1919年,费尔南多·佩索阿给一位女作家写了一封信,信中佩索阿写道:“我在我的痛苦中寻找安慰,寻找我心灵的孪生姐妹,在这样的孪生姐妹中我找到了你。”另其他的信中佩索阿也对她推崇备至,称她为“葡萄牙诗歌的神秘女性”。
这位女作家便是弗洛贝拉·伊斯潘卡,她曾经在里斯本的一家书店里见到过佩索阿,并向他致以了崇高的敬意。据说,她当时甚至想要邀请佩索阿到家里一起探讨文学创作,但最终并没有实现。
但他们主要是精神上互相敬仰,通过书信和文学杂志上的发表作品进行文友式的交流。实际生活中,佩索阿的痛苦指数可能赶不上伊斯潘卡。
伊斯潘卡1894年出生于葡萄牙小镇维拉-维瑟娜,她的生母是父亲家里的女仆,生她时年仅15岁,而父亲的结发妻子不能生育,才将母女收在一个屋檐下继续共同生活。

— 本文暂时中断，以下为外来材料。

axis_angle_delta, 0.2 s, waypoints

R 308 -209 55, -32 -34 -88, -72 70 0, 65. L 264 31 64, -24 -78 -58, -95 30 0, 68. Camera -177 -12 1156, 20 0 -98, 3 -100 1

她还有个弟弟,两人在受洗时的身份确认都是作为“没有父亲的孩子”,因为她的生父不可能与她的生母结婚。
她生母29岁就去世,官方原因是“精神衰弱”,还好父亲家庭条件不错,送她进了学校,但这是一所传统的男校,她是该校历史上第一批女学生。
这样狗血的人生背景和压力巨大的生存环境,掩盖不住才华。比如已知最早一首她写的诗写于她8岁,题目是《生与死》。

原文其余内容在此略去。